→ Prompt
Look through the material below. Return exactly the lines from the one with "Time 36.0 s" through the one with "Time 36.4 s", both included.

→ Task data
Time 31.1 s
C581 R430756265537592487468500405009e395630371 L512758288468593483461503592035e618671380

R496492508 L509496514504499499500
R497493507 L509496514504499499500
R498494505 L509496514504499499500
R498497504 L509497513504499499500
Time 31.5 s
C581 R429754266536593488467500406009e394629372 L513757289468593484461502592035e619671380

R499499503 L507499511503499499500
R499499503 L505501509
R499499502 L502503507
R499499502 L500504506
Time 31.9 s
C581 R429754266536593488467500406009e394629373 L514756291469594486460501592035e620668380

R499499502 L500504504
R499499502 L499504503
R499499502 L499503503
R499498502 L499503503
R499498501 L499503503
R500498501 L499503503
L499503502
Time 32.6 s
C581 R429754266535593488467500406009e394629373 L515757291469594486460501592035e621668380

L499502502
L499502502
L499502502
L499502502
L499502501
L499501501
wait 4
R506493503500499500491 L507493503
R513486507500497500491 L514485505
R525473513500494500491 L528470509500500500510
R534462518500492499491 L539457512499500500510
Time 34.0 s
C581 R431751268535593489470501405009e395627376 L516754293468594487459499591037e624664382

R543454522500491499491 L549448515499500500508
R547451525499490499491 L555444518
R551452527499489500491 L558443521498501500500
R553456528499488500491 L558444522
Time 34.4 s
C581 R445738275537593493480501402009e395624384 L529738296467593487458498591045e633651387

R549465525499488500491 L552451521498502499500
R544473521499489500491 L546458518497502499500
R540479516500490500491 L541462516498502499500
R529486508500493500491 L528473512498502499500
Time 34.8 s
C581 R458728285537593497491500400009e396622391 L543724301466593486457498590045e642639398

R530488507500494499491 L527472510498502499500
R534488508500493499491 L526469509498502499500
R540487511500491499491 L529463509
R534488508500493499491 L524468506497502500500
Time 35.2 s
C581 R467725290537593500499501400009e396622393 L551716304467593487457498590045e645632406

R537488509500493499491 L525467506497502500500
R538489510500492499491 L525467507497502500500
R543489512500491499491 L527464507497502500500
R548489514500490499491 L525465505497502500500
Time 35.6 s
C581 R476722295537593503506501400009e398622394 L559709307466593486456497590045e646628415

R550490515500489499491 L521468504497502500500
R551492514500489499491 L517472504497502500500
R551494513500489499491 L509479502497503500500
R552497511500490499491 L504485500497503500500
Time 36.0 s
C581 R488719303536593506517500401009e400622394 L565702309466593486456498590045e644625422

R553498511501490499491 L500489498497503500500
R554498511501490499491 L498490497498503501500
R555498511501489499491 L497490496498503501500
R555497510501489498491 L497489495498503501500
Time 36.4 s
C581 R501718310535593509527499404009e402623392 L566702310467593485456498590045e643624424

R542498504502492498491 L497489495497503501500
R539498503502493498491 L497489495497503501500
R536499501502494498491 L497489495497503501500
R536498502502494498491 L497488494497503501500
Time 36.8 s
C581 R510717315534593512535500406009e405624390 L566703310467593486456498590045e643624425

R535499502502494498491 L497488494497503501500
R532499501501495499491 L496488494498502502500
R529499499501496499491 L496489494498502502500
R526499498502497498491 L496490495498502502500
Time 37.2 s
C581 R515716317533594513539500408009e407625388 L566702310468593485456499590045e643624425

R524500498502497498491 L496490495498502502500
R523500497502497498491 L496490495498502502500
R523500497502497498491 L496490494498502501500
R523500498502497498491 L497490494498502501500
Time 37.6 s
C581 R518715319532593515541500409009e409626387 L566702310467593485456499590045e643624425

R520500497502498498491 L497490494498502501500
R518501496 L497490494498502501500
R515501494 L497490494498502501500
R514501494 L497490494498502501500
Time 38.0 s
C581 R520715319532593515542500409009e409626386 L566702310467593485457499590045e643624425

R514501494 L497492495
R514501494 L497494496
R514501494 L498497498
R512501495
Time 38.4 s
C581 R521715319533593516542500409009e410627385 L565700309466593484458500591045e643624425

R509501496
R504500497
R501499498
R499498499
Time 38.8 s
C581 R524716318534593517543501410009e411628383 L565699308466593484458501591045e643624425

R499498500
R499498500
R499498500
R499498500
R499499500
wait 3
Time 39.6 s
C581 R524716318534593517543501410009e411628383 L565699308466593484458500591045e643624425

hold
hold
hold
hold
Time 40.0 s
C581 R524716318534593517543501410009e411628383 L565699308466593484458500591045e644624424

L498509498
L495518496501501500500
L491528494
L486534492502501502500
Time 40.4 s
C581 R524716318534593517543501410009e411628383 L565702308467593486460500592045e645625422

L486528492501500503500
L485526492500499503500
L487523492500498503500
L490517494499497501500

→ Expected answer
Time 36.0 s
C581 R488719303536593506517500401009e400622394 L565702309466593486456498590045e644625422

R553498511501490499491 L500489498497503500500
R554498511501490499491 L498490497498503501500
R555498511501489499491 L497490496498503501500
R555497510501489498491 L497489495498503501500
Time 36.4 s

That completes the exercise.